Arterial Interventions and Peripheral Arterial Disease (PAD)
Timothy Carlon, MD, MBA (he/him/his)
Resident
Icahn School of Medicine At Mount Sinai
Disclosure(s): No financial relationships to disclose
Daryl Goldman, MD
Resident
Icahn School of Medicine at Mount Sinai
Ricki A. Gottlieb, MD
Resident
Icahn School of Medicine at Mount Sinai
Jennifer M. Watchmaker, MD, PhD
Resident Physician
Mount Sinai Hospital
David Mendelson, MD
Professor of Radiology
Icahn School of Medicine at Mount Sinai
Robert A. Lookstein, MD
Executive Vice Chair; Diagnostic, Molecular, and Interventional Radiology
Icahn School of Medicine at Mount Sinai
All CT pulmonary angiograms between January and August 2022 were triaged using an AI-based automated PERT activation algorithm (AIDoc, Tel-Aviv, Israel). AI PERT activation was based on the location of clot (central vs. peripheral) and CT evidence of right ventricular strain (RV to LV ratio greater than 1.0). A retrospective review was conducted of all institutional PERT activations over the same period. PERT decisions including patient transfers within the health system and use of advanced interventions were recorded. Performance characteristics of the AI algorithm for identifying true PERT activations, patients requiring transfer, and patients requiring intervention were calculated.

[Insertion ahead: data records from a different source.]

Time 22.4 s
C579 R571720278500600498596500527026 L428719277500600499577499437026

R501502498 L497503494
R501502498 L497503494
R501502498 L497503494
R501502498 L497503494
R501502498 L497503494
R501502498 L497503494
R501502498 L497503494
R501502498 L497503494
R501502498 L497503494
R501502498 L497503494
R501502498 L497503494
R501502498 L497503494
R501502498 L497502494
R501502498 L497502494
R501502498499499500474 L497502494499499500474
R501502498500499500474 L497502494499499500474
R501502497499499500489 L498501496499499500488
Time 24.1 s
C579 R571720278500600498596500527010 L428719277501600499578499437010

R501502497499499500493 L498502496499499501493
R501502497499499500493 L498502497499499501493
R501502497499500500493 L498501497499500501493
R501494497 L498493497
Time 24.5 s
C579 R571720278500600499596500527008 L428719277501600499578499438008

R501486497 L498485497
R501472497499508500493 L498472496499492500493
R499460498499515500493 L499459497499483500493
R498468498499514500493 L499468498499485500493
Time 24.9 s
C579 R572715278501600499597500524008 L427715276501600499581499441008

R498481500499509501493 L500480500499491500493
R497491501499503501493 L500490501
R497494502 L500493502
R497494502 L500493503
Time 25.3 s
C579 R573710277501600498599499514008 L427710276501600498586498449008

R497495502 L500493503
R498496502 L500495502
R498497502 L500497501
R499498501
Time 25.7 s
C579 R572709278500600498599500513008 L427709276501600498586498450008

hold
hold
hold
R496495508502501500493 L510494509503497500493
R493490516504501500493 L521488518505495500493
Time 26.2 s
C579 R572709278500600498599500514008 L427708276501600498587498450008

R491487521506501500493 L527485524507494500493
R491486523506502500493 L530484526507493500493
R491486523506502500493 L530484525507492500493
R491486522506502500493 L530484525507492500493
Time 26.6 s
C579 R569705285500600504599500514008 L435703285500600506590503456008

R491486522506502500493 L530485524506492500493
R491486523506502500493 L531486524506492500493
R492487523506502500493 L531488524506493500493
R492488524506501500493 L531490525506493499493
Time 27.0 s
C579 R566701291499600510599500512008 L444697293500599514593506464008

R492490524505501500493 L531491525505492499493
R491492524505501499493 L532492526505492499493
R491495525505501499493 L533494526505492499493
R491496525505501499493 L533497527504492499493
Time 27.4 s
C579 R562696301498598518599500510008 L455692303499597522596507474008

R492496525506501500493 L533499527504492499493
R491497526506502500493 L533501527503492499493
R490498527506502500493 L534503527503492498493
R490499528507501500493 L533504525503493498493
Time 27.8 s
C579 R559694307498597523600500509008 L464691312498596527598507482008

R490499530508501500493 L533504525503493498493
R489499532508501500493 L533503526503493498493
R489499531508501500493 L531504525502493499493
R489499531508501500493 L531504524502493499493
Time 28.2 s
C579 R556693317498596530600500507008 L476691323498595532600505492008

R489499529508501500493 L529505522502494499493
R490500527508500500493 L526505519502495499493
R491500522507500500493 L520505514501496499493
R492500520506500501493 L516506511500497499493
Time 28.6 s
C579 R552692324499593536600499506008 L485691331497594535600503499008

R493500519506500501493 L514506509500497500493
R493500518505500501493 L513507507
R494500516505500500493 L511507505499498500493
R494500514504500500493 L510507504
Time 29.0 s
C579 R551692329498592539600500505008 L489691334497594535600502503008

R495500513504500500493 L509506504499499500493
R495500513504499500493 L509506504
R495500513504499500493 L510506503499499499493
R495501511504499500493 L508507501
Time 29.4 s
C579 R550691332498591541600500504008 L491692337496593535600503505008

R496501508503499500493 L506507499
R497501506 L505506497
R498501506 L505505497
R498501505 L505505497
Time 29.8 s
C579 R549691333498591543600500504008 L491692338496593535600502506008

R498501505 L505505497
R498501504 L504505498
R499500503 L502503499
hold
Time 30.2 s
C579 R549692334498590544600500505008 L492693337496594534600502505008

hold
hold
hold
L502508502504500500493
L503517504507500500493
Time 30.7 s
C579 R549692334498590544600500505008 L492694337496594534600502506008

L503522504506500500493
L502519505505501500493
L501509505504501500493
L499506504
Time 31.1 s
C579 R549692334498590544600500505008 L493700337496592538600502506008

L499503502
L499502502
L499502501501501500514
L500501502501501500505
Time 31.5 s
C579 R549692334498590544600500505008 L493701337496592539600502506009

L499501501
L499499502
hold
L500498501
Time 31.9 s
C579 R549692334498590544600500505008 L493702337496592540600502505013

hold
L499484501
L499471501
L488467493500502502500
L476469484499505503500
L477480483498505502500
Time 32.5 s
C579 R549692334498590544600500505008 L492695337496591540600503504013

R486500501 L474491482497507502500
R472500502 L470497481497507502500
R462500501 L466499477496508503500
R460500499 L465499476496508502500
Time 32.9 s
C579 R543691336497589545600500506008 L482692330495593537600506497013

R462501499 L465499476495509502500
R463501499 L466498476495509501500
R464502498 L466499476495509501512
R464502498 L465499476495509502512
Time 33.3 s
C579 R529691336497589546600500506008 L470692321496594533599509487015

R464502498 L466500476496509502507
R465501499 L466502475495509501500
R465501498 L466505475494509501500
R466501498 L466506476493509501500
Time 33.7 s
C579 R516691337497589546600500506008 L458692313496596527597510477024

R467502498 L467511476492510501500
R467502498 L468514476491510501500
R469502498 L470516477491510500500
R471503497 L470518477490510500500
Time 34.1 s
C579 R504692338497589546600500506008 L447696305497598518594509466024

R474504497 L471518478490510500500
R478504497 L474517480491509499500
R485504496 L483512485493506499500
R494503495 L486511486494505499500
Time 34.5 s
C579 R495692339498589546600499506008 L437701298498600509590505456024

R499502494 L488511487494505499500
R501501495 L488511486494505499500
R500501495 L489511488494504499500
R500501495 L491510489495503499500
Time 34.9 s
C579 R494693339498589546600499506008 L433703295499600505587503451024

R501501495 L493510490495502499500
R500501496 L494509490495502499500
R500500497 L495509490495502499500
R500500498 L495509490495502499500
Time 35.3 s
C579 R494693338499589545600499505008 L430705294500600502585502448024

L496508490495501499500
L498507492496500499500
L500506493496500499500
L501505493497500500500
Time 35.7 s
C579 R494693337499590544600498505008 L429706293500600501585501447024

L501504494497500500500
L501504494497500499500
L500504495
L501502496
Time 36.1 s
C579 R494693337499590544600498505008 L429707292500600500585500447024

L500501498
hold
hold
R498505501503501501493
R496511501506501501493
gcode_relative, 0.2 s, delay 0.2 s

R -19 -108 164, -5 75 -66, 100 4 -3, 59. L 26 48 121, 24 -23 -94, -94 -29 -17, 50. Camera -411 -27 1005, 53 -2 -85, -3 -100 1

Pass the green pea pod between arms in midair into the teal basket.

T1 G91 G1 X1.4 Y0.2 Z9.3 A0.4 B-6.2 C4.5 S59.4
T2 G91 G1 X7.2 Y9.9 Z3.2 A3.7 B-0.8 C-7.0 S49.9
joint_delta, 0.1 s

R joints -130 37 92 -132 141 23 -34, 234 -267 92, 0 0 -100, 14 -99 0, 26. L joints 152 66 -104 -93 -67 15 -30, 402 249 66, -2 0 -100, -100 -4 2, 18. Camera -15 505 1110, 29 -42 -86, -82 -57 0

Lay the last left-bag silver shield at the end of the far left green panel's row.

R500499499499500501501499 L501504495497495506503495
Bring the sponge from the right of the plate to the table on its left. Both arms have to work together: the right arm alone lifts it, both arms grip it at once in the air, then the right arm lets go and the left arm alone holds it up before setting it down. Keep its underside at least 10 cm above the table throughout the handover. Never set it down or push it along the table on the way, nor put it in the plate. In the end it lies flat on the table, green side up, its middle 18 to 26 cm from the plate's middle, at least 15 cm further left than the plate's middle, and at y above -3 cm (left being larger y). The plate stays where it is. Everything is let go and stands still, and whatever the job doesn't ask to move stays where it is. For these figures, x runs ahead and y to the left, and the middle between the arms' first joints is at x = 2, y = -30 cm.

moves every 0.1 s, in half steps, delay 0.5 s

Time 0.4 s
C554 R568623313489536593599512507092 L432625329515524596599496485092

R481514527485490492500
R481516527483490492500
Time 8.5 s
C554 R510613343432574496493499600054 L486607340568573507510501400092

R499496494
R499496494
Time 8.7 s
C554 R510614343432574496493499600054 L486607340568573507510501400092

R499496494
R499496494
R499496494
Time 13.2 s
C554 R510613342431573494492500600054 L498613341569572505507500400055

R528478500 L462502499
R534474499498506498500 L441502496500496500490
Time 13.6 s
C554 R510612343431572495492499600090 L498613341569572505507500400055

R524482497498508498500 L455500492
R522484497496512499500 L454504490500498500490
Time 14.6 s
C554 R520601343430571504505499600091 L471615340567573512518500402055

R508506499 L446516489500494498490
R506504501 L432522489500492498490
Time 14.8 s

Results: Pulmonary embolism was identified on 954 CT pulmonary angiograms, and the AI algorithm sent an automated PERT notification on 155 (16.2%) of these. The institutional PERT was formally activated for 121 patients, of whom 38 underwent at least one intervention beyond anticoagulation alone (3 systemic thrombolysis, 4 surgical thrombectomy, 6 catheter-directed thrombolysis, 19 percutaneous thrombectomy, 15 inferior vena cava filter, 2 ECMO). Thirty-two patients who initially presented to satellite facilities were transferred to a hospital with both endovascular and open cardiothoracic surgery capabilities. The sensitivity and specificity of the AI algorithm for identifying true PERT activations were 62.8% and 90.5% respectively. Among patients requiring transfer for possible intervention, sensitivity was 84.4% and specificity 88.1%. Among patients who underwent any intervention, sensitivity was 78.9% and specificity 86.4%. When catheter-directed intervention is considered separately, sensitivity and specificity were 95.8% and 85.8% respectively.
Conclusion:
Our system’s initial experience demonstrates high sensitivity and specificity of the AI algorithm in identifying candidates for endovascular pulmonary embolism intervention despite poor correlation with PERT activations overall. Ongoing research will further assess the clinical benefits and optimal uses for this technology.